Arcarão as demandadas, ainda, ao 
percentual de 80% das custas processuais. Os autores arcarão com o 
restante (20%), mais a honorária de cada procurador das rés, esta 
arbitrada, para cada qual, em R$ 1.500,00 (mil e quinhentos reais), 
verbas estas suspensas pela gratuidade judiciária deferida, mas que 
devem ser compensadas (Súmula 306 do STJ).

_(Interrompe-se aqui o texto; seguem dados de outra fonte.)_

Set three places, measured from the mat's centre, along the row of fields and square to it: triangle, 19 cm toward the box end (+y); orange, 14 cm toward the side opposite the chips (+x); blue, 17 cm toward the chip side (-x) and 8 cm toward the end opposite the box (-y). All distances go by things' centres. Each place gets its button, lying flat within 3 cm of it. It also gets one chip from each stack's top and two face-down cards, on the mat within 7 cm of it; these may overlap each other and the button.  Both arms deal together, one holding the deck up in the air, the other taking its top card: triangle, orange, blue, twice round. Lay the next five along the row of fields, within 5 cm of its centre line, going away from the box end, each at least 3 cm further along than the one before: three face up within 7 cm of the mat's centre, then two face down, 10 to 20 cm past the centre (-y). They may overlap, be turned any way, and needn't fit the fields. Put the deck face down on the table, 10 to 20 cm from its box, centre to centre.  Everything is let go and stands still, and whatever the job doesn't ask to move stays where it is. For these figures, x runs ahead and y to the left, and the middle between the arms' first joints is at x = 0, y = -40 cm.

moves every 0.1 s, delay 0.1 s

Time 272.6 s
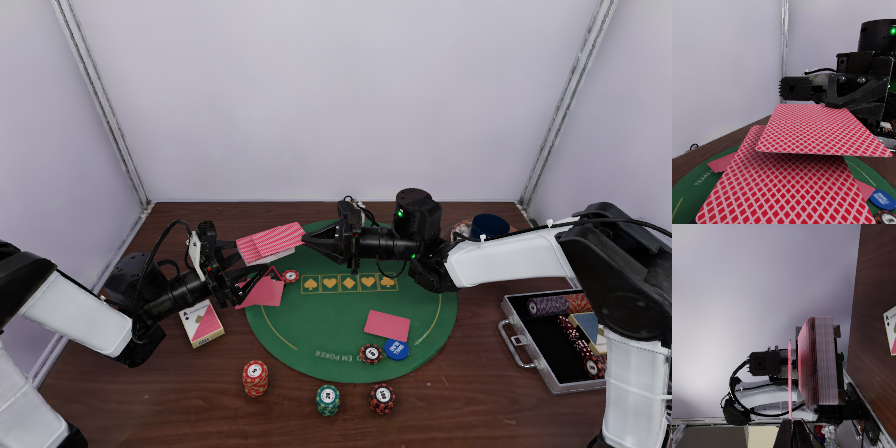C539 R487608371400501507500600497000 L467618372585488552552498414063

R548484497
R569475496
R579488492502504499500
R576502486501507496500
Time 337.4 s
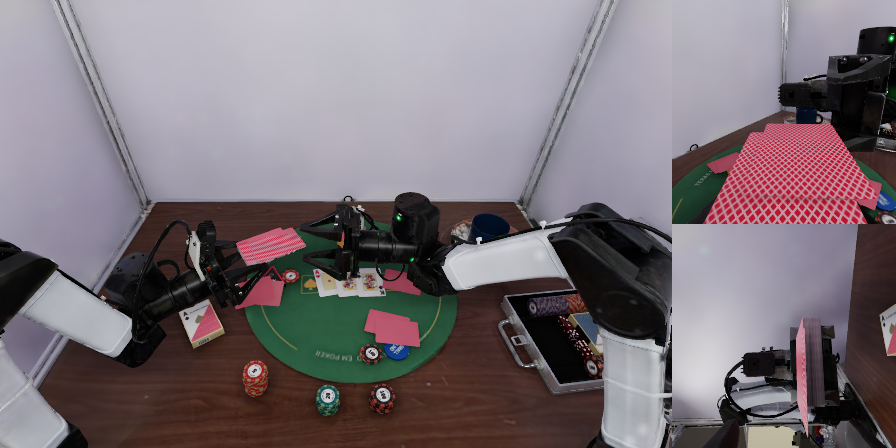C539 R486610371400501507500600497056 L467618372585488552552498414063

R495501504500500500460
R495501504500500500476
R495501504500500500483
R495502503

Na denunciação, fixo a verba do patrono 
do denunciante em 10% sobre os valores a serem desembolsados pela 
seguradora, a serem satisfeitas pela companhia securitária, bem como as 
custas processuais em sua integralidade.
Oficie-se à administradora do consórcio DPVAT, indicando os beneficiários (autores) e nomes das vítimas.
Em consulta ao sistema Renajud, nesta 
data, consta 122 veículos em nome da R., devendo os demandantes, em 
incidental cautelar, indicar quais veículos deseja restringir a 
transferência, bem como informar o valor dos mesmos, a fim de não 
prejudicar o andamento da presente ação.
Publique-se.
Registre-se.
Intimem-se.
Novo Hamburgo, 09 de dezembro de 2014.
 
Ramiro Oliveira Cardoso
Juiz de Direito
[1]Fls. 49/51.
[2]Fls. 52/54.
[3]Causa espécie, aqui, a certidão de 
fls. 62, onde indica que a retirada da carga não causará qualquer 
prejuízo à perícia requisitada.
[4]Algo comum em nossa época, haja vista
 a Síndrome do Pensamento Acelerado, um dos males da contemporaneidade, 
onde não há reflexão e tempo na construção do pensamento.
[5]Talvez tenha em rincões deste Brasil,
 afastados das grandes cidades e em áreas de extrema pobreza, como o 
nordeste brasileiro, que foi muito bem ilustrado na obra de Graciliano 
Ramos, onde até a Baleia (cachorro), pelo faro, tinha “mais importância 
econômica” do que os filhos.
[6]A ideia de punição do lesante está 
arraigada a um conceito ultrapassado e mal elaborado da responsabilidade
 civil atual, apegada ainda ao direito penal (por todos, ver Maria 
Celina Bodin de Moraes, in Danos à Pessoa Humana), além de fugir ao 
solidarismo de mão dupla já defendido na presente sentença.